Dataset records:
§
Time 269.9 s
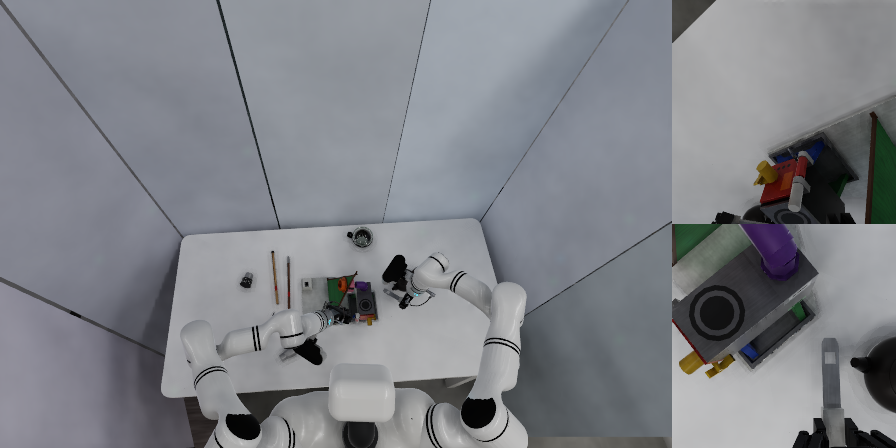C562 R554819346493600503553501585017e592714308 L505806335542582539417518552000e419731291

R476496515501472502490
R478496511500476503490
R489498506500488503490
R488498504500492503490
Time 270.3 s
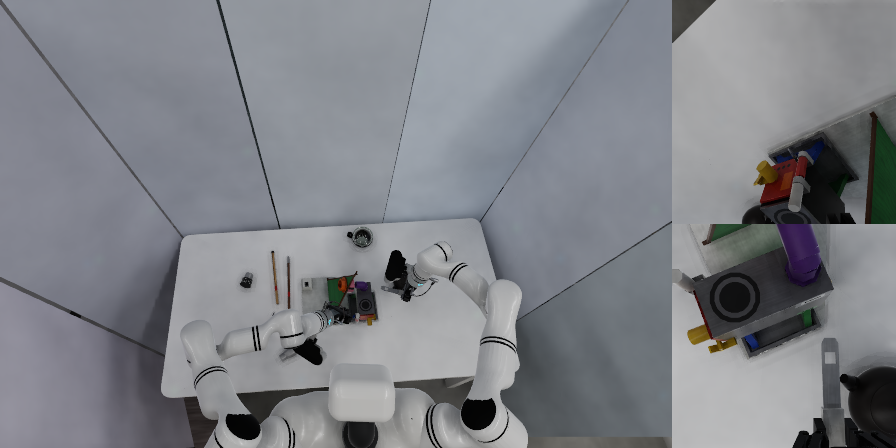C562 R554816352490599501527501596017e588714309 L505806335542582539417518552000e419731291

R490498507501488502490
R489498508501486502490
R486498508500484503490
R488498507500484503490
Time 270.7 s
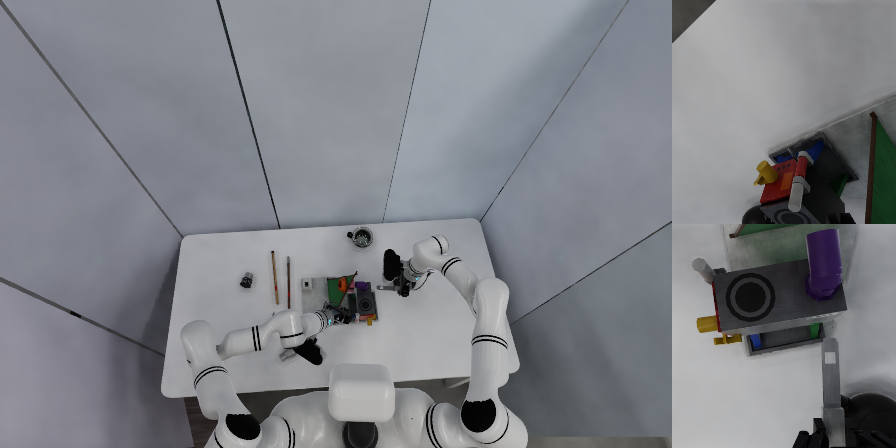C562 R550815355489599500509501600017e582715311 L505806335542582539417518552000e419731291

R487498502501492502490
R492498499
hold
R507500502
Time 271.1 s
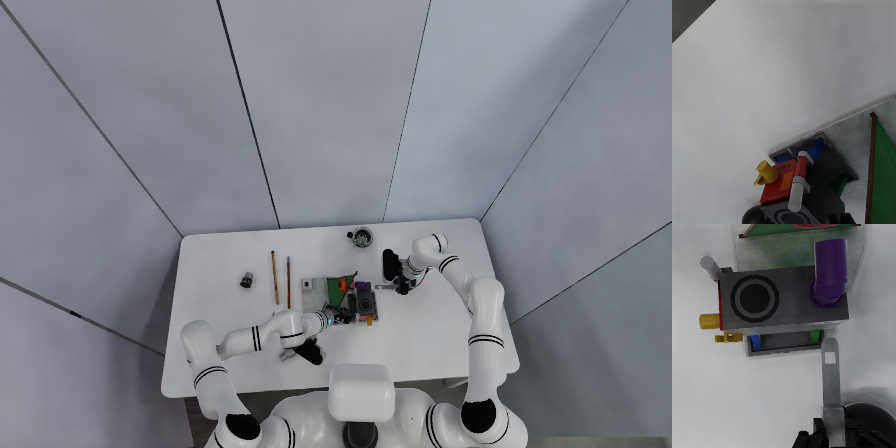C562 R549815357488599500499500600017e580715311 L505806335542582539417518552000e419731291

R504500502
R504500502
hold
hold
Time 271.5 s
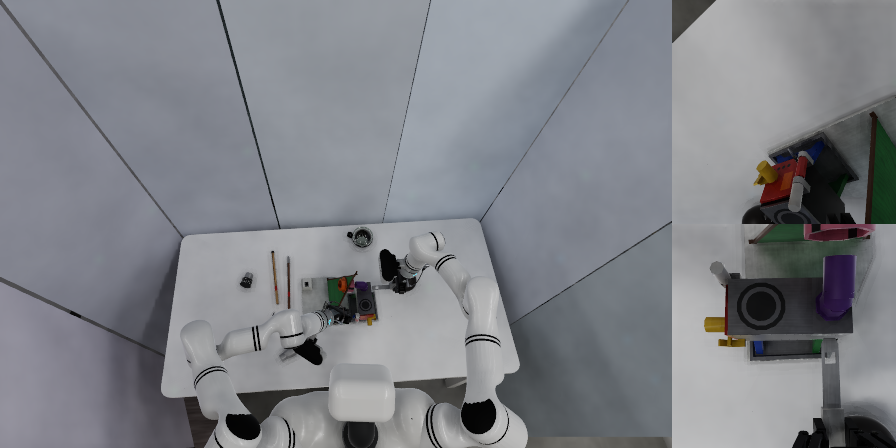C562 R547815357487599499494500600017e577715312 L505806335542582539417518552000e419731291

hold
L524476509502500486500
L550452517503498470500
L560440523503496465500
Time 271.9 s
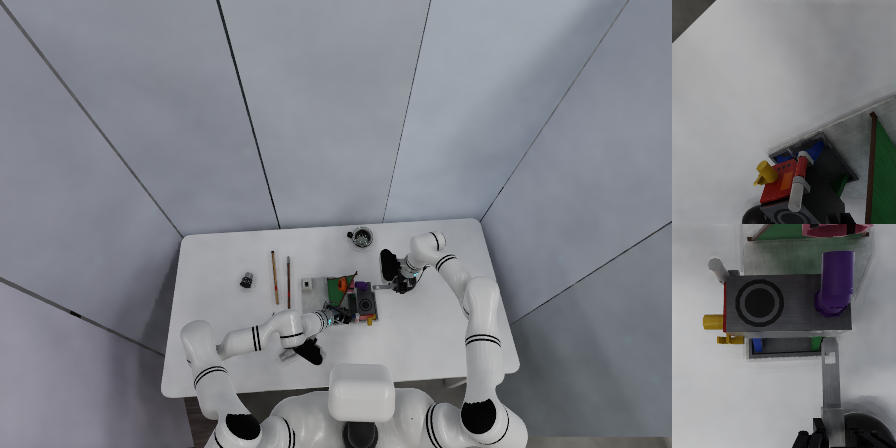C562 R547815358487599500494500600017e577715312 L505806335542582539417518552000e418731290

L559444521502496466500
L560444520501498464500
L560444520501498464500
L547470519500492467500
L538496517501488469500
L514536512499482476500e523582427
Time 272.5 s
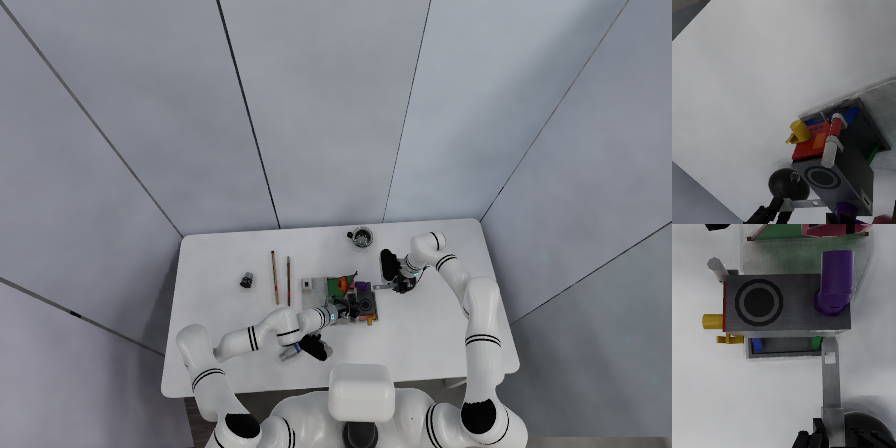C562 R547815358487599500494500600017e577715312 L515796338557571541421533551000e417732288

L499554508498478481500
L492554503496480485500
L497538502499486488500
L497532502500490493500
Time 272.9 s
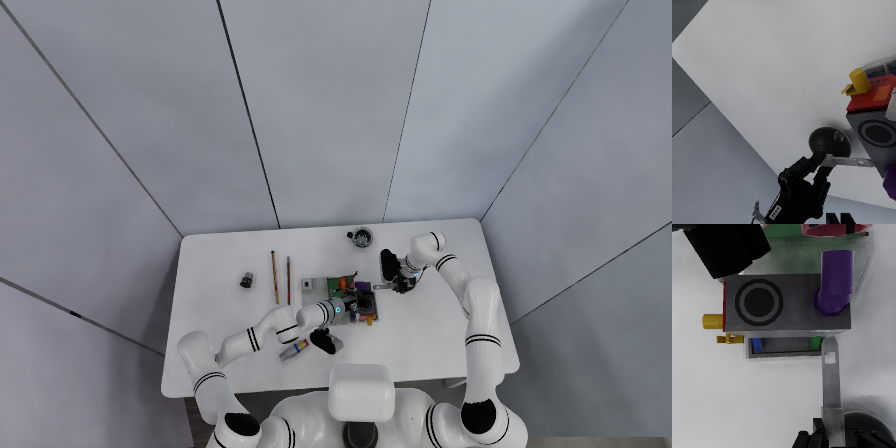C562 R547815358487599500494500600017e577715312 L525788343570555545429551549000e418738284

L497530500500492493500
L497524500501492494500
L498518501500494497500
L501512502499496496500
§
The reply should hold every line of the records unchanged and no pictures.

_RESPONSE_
Time 269.9 s
C562 R554819346493600503553501585017e592714308 L505806335542582539417518552000e419731291

R476496515501472502490
R478496511500476503490
R489498506500488503490
R488498504500492503490
Time 270.3 s
C562 R554816352490599501527501596017e588714309 L505806335542582539417518552000e419731291

R490498507501488502490
R489498508501486502490
R486498508500484503490
R488498507500484503490
Time 270.7 s
C562 R550815355489599500509501600017e582715311 L505806335542582539417518552000e419731291

R487498502501492502490
R492498499
hold
R507500502
Time 271.1 s
C562 R549815357488599500499500600017e580715311 L505806335542582539417518552000e419731291

R504500502
R504500502
hold
hold
Time 271.5 s
C562 R547815357487599499494500600017e577715312 L505806335542582539417518552000e419731291

hold
L524476509502500486500
L550452517503498470500
L560440523503496465500
Time 271.9 s
C562 R547815358487599500494500600017e577715312 L505806335542582539417518552000e418731290

L559444521502496466500
L560444520501498464500
L560444520501498464500
L547470519500492467500
L538496517501488469500
L514536512499482476500e523582427
Time 272.5 s
C562 R547815358487599500494500600017e577715312 L515796338557571541421533551000e417732288

L499554508498478481500
L492554503496480485500
L497538502499486488500
L497532502500490493500
Time 272.9 s
C562 R547815358487599500494500600017e577715312 L525788343570555545429551549000e418738284

L497530500500492493500
L497524500501492494500
L498518501500494497500
L501512502499496496500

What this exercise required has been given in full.